Vinicio Angulo

Personal information
- Full name: Vinicio César Angulo Pata
- Date of birth: 26 July 1988 (age 38)
- Place of birth: Guayaquil, Ecuador
- Height: 1.85 m (6 ft 1 in)
- Position: Forward

Team information
- Current team: D' León

Youth career
- 2007–2009: Barcelona S.C.

Senior career*
- Years: Team / Apps / (Gls)
- 2008: Independiente DV / 29 / (?)
- 2009–2011: Barcelona / 54 / (9)
- 2012: Independiente DV / 15 / (8)
- 2012–2013: Paços de Ferreira / 5 / (0)
- 2013–2015: Emelec / 1 / (0)
- 2015: Dorados / 13 / (1)
- 2015: Oaxaca / 13 / (1)
- 2016: Atlético San Luis / 10 / (0)
- 2016–2020: Dorados / 57 / (18)
- 2019: → León (loan) / 11 / (2)
- 2020: LDU Portoviejo / 23 / (8)
- 2021: Manta / 16 / (2)
- 2022: Guayaquil City / 0 / (0)
- 2022–: D' León

= Vinicio Angulo =

Ecuadorian footballer (born 1988)

Vinicio César Angulo Pata (born 26 July 1988) is an Ecuadorian footballer who plays for D' León in the Ecuadorian Serie B as a forward.

==Club career==
Angulo came out as a professional at Barcelona SC. The new head coach of Barcelona SC Benito Floro request Angulo's presence for the motivated project called La Renovacion.

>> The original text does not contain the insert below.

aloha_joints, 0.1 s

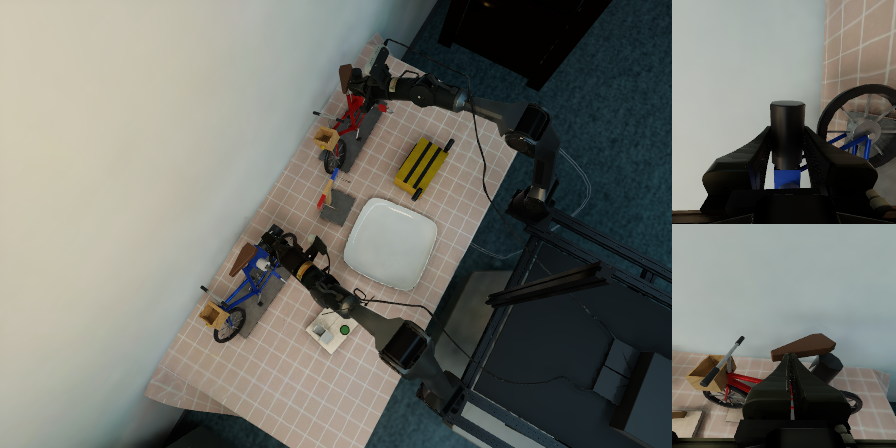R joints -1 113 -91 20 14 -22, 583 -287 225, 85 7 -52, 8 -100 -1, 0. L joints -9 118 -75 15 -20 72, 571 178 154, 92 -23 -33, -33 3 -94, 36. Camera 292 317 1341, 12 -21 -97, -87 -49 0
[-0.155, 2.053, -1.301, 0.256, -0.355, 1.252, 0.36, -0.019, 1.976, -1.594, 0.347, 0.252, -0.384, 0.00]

On 7 February 2010 Angulo came as a substitution to replace Luis Miguel Garcés because of injury, he scored his first goal in the majors against Universidad Catolica.

In 2012 the player was transferred to Independiente José Terán of Sangolqui where he scored several goals and had a good performance but because of his lack of discipline was released from the team and began to training with CS North America of Guayaquil in the Ecuadorian 3rd division. In 2012, he was transferred to F.C. Paços de Ferreira of Portugal.